Varias horas después, Pereyra imaginaba a Rosita desnuda sentada sobre los papeles de su escritorio, las piernas abiertas y entre las piernas una nueva botella de whisky. Abrió los ojos, se había quedado dormido en el auto. Ahora que volvía a tomar, y que hacía el esfuerzo por creer en sus propias deducciones, se sentía mejor. Dejó la botella a un lado y arrancó; por la comisura de los labios, un brillante hilo dorado se estiraba hasta alcanzar el cuello de la camisa. Una puntada de dolor se clavó en la planta del pie herido y le trepó por la pierna; resultaba muy difícil poder manejar así, al presionar el embrague sentía que la gruesa piel de entre sus dedos volvía a abrirse para dejar escapar una nueva gota de sangre. Se detuvo en un semáforo, y, al ver el reflejo azul de las luces de un patrullero, que por un momento salpicaron el interior del Rambler, apagó otra vez el motor, subió el vidrio y se hundió en el asiento; guardó el arma en la guantera y escondió la botella en el piso. Cuando el semáforo se puso en verde, el patrullero se alejó. Antes de arrancar, Pereyra se preguntó cuántas porciones de pizza serían necesarias para que el cuerpo generase una gota de sangre. Quiso volver a tomar, pero sabía que si no dejaba algo de alcohol para curar la herida el pie podría infectarse y entonces no tendría más remedio que ir a un hospital.

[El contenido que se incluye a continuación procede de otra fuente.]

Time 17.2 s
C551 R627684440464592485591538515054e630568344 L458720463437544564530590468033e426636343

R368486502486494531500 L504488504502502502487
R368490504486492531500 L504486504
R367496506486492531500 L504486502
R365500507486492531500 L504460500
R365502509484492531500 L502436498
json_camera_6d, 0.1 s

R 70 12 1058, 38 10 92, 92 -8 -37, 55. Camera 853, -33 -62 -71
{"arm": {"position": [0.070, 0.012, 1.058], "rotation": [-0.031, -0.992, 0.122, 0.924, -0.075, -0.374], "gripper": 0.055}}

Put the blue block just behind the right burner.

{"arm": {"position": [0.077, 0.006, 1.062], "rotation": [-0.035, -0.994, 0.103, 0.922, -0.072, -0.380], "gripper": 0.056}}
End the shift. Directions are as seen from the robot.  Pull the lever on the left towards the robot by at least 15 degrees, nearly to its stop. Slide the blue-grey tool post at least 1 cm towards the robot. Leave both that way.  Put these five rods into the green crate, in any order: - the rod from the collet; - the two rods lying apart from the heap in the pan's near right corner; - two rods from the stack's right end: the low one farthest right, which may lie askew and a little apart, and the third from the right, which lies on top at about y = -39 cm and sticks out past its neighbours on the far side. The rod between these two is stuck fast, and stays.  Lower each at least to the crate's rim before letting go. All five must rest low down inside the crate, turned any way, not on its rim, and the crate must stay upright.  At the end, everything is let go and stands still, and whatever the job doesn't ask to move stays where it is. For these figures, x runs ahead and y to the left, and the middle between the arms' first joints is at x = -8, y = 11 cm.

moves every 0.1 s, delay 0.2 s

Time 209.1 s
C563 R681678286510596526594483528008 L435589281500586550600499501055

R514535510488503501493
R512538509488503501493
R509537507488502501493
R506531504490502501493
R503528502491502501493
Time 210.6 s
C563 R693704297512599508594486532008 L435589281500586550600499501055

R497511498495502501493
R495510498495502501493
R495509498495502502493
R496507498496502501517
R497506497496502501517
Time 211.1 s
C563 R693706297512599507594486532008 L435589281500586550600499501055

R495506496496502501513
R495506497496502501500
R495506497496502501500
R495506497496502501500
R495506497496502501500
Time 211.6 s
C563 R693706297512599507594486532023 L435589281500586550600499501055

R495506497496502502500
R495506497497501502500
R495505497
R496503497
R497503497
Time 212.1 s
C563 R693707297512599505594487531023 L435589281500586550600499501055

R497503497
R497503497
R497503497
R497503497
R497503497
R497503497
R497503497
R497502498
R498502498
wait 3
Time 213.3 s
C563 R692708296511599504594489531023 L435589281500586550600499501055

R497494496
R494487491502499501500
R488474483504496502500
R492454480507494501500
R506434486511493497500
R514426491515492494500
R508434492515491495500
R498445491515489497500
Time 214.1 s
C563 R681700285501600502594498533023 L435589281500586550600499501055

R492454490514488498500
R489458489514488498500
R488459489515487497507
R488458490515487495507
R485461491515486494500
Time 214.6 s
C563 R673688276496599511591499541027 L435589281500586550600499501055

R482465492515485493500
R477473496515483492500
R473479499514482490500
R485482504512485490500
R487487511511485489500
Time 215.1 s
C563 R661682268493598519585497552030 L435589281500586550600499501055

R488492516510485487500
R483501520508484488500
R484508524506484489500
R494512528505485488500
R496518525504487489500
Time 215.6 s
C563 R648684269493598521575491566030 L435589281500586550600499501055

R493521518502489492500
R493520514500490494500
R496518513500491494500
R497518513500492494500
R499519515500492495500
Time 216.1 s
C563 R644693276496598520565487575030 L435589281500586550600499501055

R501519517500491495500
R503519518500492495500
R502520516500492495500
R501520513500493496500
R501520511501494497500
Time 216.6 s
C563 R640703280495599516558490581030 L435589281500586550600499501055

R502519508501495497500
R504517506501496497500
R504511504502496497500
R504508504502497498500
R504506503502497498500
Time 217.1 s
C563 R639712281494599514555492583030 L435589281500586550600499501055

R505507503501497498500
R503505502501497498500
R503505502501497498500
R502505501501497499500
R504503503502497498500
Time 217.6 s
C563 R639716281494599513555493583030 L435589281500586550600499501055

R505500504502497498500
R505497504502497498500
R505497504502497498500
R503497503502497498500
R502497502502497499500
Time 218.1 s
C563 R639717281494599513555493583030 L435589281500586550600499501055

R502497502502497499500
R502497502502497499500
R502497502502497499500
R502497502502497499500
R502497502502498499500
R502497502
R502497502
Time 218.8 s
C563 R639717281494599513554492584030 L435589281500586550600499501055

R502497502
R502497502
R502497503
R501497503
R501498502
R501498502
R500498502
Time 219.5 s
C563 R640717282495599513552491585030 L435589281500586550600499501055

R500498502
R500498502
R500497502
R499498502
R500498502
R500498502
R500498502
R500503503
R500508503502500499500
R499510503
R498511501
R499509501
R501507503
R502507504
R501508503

Minutos después llegó al garaje donde guardaba su auto, y esperó que el sereno corriese el portón. Todos los pequeños sorbos de alcohol que había tomado durante el trayecto lo ayudaron a recuperar las fuerzas que se habían ido con cada gota de sangre perdida, así que ahora, además de ver todo algo borroso y de notar que los sonidos llegaban a él con cierto retraso, se sentía flotar en una especie de sopor que ningún whisky le había producido. Dejó caer el cuerpo sobre el respaldo y una nube roja envolvió su cabeza. De pronto alguien golpeó en el vidrio de la ventanilla, una voz le preguntaba algo. El sereno volvió a golpear con los nudillos el vidrio de su ventanilla. ¿Cuándo había apoyado la cabeza sobre el volante? Tristemente comprendió que se quedaba dormido a cada rato; una ola de bilis le produjo una arcada que le deformó por un instante el rostro, y al abrir los ojos, la luz de tubo de la entrada del garaje lo mostró dentro de la cabina de su auto como un fantasma gordo y mal vestido, y herido en un pie. Pereyra se preguntó quién era el muchacho que ahora lo miraba con cierto temor. Bajó la ventanilla, le llevó unos cuántos segundos hacerlo, y el muchacho dio un paso hacia atrás.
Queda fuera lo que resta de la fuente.